Mrs Sig’s unusual position

Vestergaard argued that Mrs Sig either had blind-eye knowledge of Dr Skovmand’s misuse of Vestergaard’s confidential information or that Mrs Sig was liable for misuse of confidential information on the basis that she was ‘playing with fire’ when she decided to start a new business with Mr Larsen, which involved employing Dr Skovmand.

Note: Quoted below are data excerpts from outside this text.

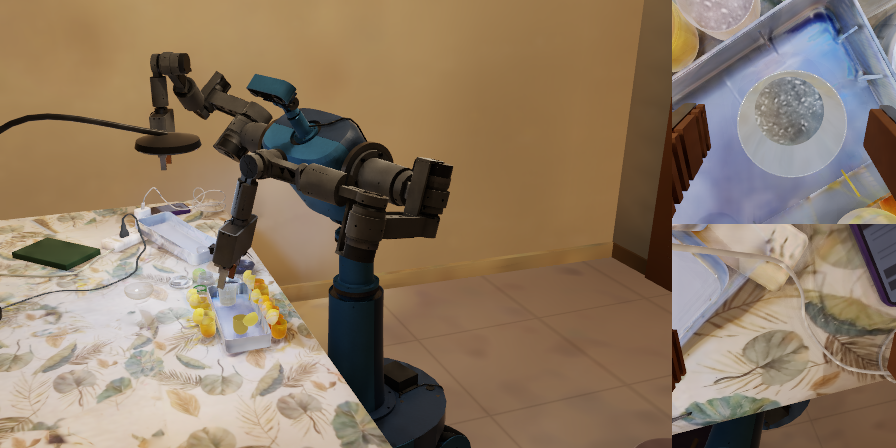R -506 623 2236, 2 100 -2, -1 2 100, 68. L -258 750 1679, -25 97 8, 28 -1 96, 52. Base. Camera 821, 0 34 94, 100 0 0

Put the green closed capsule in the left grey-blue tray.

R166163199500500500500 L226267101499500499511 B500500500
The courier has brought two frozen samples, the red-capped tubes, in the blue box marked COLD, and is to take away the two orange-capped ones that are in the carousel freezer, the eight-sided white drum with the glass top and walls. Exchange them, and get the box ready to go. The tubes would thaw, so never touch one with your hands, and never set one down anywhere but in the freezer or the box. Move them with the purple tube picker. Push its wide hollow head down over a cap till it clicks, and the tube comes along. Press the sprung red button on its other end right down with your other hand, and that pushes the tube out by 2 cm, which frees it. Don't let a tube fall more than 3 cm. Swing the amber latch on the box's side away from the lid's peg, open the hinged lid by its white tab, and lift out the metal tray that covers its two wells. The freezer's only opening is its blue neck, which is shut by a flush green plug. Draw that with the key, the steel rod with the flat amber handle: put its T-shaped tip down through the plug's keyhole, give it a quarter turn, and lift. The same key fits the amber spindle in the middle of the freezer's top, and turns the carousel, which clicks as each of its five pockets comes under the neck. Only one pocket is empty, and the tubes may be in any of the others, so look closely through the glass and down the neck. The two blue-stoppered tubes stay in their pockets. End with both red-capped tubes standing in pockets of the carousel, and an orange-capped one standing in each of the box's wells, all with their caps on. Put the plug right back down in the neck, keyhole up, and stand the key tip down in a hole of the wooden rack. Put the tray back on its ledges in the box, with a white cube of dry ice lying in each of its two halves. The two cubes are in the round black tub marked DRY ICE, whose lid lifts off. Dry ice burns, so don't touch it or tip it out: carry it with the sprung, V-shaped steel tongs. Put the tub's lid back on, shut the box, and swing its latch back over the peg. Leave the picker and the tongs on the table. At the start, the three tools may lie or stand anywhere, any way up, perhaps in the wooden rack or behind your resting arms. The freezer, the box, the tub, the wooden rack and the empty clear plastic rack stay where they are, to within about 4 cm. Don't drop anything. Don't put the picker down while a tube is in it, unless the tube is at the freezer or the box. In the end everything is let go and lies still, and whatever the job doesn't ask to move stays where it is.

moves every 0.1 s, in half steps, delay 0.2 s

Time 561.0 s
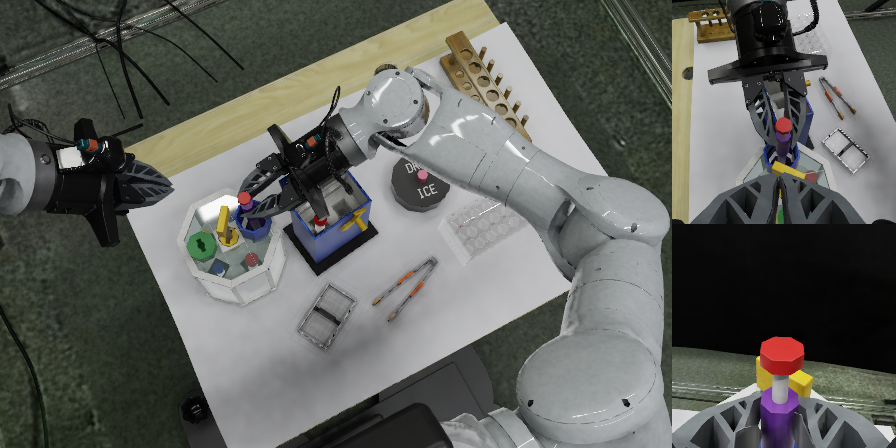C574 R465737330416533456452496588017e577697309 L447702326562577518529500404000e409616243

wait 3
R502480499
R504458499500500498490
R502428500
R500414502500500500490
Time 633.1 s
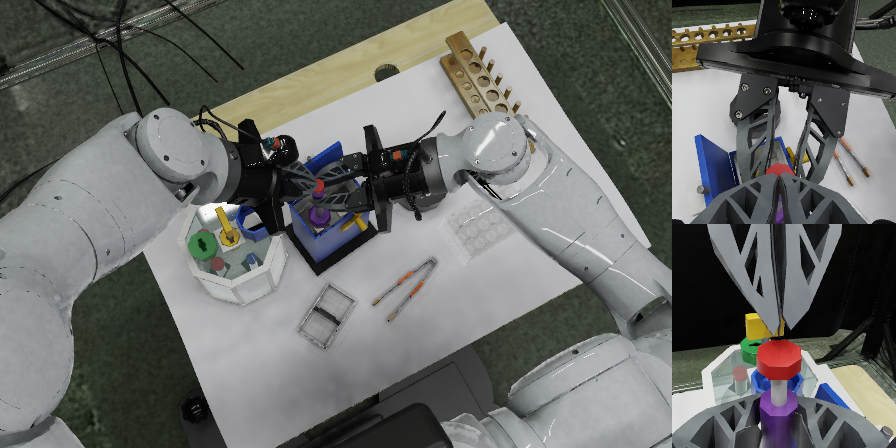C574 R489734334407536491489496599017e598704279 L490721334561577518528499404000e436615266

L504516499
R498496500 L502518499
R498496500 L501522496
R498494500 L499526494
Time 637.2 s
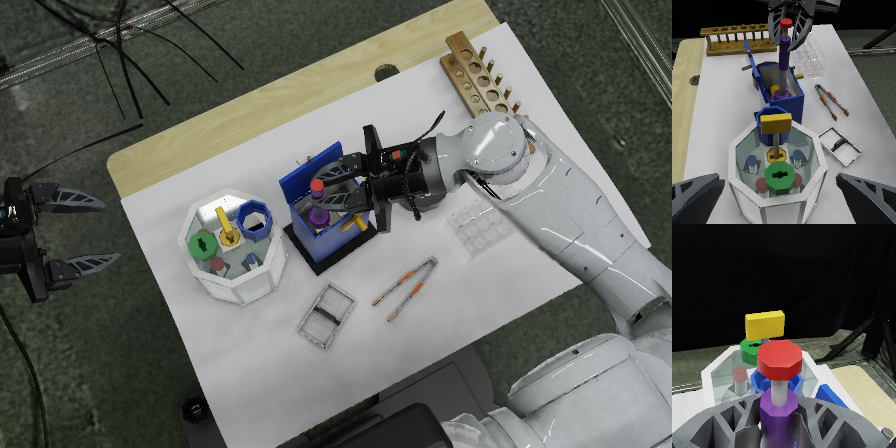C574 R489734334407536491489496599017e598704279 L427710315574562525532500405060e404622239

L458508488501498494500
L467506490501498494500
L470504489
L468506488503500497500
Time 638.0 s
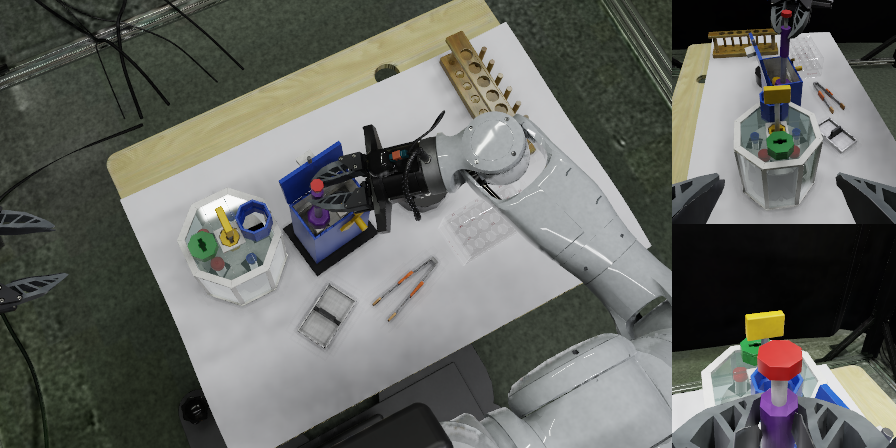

Lord Neuberger said both ways of stating the argument must fail given the findings of Mr Justice Arnold. The first required a finding of dishonesty against Mrs Sig which did not exist on the facts. The second argument failed as it was not enough to render Mrs Sig liable simply because she took a risk. As Lord Neuberger said, ‘if one plays with fire, one is more likely to be burnt, but it does not of itself mean that one is burnt’.


PUBLIC POLICY

On a slightly different note, one of the most interesting aspects of the judgment was Lord Neuberger’s comment that the law is required to maintain a balance between the protection of confidential information (and other intellectual property rights) on one hand and not unreasonably inhibiting competition in the marketplace on the other. He said that, while it was clear that the law must protect commercial innovation, it must also not serve to discourage former employees, such as Mrs Sig, by making it unduly difficult for them to compete with their former employers. In this case, it would have been inconsistent with maintaining this balance to have found Mrs Sig liable. Indeed, it would have been oppressive to do so.

By Geoff Steward, partner, and Ross Brown, solicitor, Macfarlanes LLP.